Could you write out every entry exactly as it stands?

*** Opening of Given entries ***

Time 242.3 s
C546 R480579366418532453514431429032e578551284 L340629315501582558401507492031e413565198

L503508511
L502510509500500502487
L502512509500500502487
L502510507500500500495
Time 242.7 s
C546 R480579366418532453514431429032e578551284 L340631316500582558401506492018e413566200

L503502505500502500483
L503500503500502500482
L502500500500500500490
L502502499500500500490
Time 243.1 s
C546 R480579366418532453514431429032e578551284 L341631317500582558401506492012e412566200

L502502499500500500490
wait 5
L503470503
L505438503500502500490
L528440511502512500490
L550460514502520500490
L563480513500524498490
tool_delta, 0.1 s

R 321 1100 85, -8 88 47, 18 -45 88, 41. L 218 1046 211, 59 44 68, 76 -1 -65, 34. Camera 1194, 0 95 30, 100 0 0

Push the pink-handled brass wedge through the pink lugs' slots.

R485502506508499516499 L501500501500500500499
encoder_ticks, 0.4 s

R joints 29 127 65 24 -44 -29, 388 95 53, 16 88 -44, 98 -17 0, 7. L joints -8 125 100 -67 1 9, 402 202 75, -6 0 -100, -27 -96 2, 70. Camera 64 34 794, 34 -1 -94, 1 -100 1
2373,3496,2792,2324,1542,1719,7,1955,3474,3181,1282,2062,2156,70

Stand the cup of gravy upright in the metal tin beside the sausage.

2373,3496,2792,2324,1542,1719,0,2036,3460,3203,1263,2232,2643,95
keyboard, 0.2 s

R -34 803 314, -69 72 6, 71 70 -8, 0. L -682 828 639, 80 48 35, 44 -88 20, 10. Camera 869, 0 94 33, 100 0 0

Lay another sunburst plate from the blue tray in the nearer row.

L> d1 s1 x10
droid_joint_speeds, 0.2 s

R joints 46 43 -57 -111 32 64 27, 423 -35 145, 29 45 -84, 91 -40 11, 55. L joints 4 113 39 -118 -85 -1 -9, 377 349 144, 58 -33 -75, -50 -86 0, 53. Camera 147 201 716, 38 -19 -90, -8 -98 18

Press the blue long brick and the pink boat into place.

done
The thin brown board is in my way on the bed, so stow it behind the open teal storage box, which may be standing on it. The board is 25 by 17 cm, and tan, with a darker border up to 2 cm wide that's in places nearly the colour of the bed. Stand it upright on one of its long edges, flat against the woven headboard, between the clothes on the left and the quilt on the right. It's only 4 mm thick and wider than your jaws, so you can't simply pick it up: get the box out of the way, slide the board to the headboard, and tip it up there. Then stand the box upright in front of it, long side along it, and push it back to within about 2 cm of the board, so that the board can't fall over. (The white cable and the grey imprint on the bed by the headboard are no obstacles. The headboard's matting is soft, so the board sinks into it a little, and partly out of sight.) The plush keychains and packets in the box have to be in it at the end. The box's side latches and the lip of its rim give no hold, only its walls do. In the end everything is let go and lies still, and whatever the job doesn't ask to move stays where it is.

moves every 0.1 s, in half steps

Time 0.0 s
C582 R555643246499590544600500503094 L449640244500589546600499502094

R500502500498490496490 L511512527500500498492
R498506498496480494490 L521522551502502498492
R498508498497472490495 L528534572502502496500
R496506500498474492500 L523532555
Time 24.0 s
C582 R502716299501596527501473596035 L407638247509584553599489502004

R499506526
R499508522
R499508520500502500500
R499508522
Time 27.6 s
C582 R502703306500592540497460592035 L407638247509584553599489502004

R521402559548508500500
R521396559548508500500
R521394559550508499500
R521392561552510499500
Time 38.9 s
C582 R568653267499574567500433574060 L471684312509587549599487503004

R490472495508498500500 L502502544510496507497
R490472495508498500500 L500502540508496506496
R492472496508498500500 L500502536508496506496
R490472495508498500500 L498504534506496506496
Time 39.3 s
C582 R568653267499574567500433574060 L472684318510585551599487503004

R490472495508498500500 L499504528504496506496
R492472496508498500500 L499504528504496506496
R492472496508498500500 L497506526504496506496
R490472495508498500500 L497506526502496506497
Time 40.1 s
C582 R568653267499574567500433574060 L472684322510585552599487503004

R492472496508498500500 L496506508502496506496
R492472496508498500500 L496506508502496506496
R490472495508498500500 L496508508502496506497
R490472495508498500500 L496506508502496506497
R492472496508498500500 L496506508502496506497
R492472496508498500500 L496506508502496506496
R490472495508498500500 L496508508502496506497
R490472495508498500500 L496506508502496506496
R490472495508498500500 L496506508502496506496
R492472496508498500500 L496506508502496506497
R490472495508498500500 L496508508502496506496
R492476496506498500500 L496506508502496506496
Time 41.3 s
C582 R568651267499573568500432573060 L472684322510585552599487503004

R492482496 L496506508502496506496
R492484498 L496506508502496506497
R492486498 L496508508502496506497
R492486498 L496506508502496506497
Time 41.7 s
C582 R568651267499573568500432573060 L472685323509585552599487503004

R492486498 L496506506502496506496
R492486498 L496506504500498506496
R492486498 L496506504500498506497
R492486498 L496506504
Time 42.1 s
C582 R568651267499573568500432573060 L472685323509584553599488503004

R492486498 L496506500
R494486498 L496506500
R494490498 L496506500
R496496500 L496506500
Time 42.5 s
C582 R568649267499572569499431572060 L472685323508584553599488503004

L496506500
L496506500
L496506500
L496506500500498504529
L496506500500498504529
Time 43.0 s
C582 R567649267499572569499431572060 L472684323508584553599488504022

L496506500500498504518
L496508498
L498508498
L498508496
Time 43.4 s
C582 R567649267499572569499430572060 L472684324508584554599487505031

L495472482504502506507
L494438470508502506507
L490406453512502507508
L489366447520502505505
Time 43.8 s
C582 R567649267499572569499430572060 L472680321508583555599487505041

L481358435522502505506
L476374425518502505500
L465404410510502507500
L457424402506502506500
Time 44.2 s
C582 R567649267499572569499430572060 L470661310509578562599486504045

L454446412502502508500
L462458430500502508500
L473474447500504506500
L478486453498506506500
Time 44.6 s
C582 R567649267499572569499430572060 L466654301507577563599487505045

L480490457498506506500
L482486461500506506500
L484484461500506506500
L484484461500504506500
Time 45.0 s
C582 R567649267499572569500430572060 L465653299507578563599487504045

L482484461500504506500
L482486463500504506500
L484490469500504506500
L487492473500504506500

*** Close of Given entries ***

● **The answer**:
Time 242.3 s
C546 R480579366418532453514431429032e578551284 L340629315501582558401507492031e413565198

L503508511
L502510509500500502487
L502512509500500502487
L502510507500500500495
Time 242.7 s
C546 R480579366418532453514431429032e578551284 L340631316500582558401506492018e413566200

L503502505500502500483
L503500503500502500482
L502500500500500500490
L502502499500500500490
Time 243.1 s
C546 R480579366418532453514431429032e578551284 L341631317500582558401506492012e412566200

L502502499500500500490
wait 5
L503470503
L505438503500502500490
L528440511502512500490
L550460514502520500490
L563480513500524498490
tool_delta, 0.1 s

R 321 1100 85, -8 88 47, 18 -45 88, 41. L 218 1046 211, 59 44 68, 76 -1 -65, 34. Camera 1194, 0 95 30, 100 0 0

Push the pink-handled brass wedge through the pink lugs' slots.

R485502506508499516499 L501500501500500500499
encoder_ticks, 0.4 s

R joints 29 127 65 24 -44 -29, 388 95 53, 16 88 -44, 98 -17 0, 7. L joints -8 125 100 -67 1 9, 402 202 75, -6 0 -100, -27 -96 2, 70. Camera 64 34 794, 34 -1 -94, 1 -100 1
2373,3496,2792,2324,1542,1719,7,1955,3474,3181,1282,2062,2156,70

Stand the cup of gravy upright in the metal tin beside the sausage.

2373,3496,2792,2324,1542,1719,0,2036,3460,3203,1263,2232,2643,95
keyboard, 0.2 s

R -34 803 314, -69 72 6, 71 70 -8, 0. L -682 828 639, 80 48 35, 44 -88 20, 10. Camera 869, 0 94 33, 100 0 0

Lay another sunburst plate from the blue tray in the nearer row.

L> d1 s1 x10
droid_joint_speeds, 0.2 s

R joints 46 43 -57 -111 32 64 27, 423 -35 145, 29 45 -84, 91 -40 11, 55. L joints 4 113 39 -118 -85 -1 -9, 377 349 144, 58 -33 -75, -50 -86 0, 53. Camera 147 201 716, 38 -19 -90, -8 -98 18

Press the blue long brick and the pink boat into place.

done
The thin brown board is in my way on the bed, so stow it behind the open teal storage box, which may be standing on it. The board is 25 by 17 cm, and tan, with a darker border up to 2 cm wide that's in places nearly the colour of the bed. Stand it upright on one of its long edges, flat against the woven headboard, between the clothes on the left and the quilt on the right. It's only 4 mm thick and wider than your jaws, so you can't simply pick it up: get the box out of the way, slide the board to the headboard, and tip it up there. Then stand the box upright in front of it, long side along it, and push it back to within about 2 cm of the board, so that the board can't fall over. (The white cable and the grey imprint on the bed by the headboard are no obstacles. The headboard's matting is soft, so the board sinks into it a little, and partly out of sight.) The plush keychains and packets in the box have to be in it at the end. The box's side latches and the lip of its rim give no hold, only its walls do. In the end everything is let go and lies still, and whatever the job doesn't ask to move stays where it is.

moves every 0.1 s, in half steps

Time 0.0 s
C582 R555643246499590544600500503094 L449640244500589546600499502094

R500502500498490496490 L511512527500500498492
R498506498496480494490 L521522551502502498492
R498508498497472490495 L528534572502502496500
R496506500498474492500 L523532555
Time 24.0 s
C582 R502716299501596527501473596035 L407638247509584553599489502004

R499506526
R499508522
R499508520500502500500
R499508522
Time 27.6 s
C582 R502703306500592540497460592035 L407638247509584553599489502004

R521402559548508500500
R521396559548508500500
R521394559550508499500
R521392561552510499500
Time 38.9 s
C582 R568653267499574567500433574060 L471684312509587549599487503004

R490472495508498500500 L502502544510496507497
R490472495508498500500 L500502540508496506496
R492472496508498500500 L500502536508496506496
R490472495508498500500 L498504534506496506496
Time 39.3 s
C582 R568653267499574567500433574060 L472684318510585551599487503004

R490472495508498500500 L499504528504496506496
R492472496508498500500 L499504528504496506496
R492472496508498500500 L497506526504496506496
R490472495508498500500 L497506526502496506497
Time 40.1 s
C582 R568653267499574567500433574060 L472684322510585552599487503004

R492472496508498500500 L496506508502496506496
R492472496508498500500 L496506508502496506496
R490472495508498500500 L496508508502496506497
R490472495508498500500 L496506508502496506497
R492472496508498500500 L496506508502496506497
R492472496508498500500 L496506508502496506496
R490472495508498500500 L496508508502496506497
R490472495508498500500 L496506508502496506496
R490472495508498500500 L496506508502496506496
R492472496508498500500 L496506508502496506497
R490472495508498500500 L496508508502496506496
R492476496506498500500 L496506508502496506496
Time 41.3 s
C582 R568651267499573568500432573060 L472684322510585552599487503004

R492482496 L496506508502496506496
R492484498 L496506508502496506497
R492486498 L496508508502496506497
R492486498 L496506508502496506497
Time 41.7 s
C582 R568651267499573568500432573060 L472685323509585552599487503004

R492486498 L496506506502496506496
R492486498 L496506504500498506496
R492486498 L496506504500498506497
R492486498 L496506504
Time 42.1 s
C582 R568651267499573568500432573060 L472685323509584553599488503004

R492486498 L496506500
R494486498 L496506500
R494490498 L496506500
R496496500 L496506500
Time 42.5 s
C582 R568649267499572569499431572060 L472685323508584553599488503004

L496506500
L496506500
L496506500
L496506500500498504529
L496506500500498504529
Time 43.0 s
C582 R567649267499572569499431572060 L472684323508584553599488504022

L496506500500498504518
L496508498
L498508498
L498508496
Time 43.4 s
C582 R567649267499572569499430572060 L472684324508584554599487505031

L495472482504502506507
L494438470508502506507
L490406453512502507508
L489366447520502505505
Time 43.8 s
C582 R567649267499572569499430572060 L472680321508583555599487505041

L481358435522502505506
L476374425518502505500
L465404410510502507500
L457424402506502506500
Time 44.2 s
C582 R567649267499572569499430572060 L470661310509578562599486504045

L454446412502502508500
L462458430500502508500
L473474447500504506500
L478486453498506506500
Time 44.6 s
C582 R567649267499572569499430572060 L466654301507577563599487505045

L480490457498506506500
L482486461500506506500
L484484461500506506500
L484484461500504506500
Time 45.0 s
C582 R567649267499572569500430572060 L465653299507578563599487504045

L482484461500504506500
L482486463500504506500
L484490469500504506500
L487492473500504506500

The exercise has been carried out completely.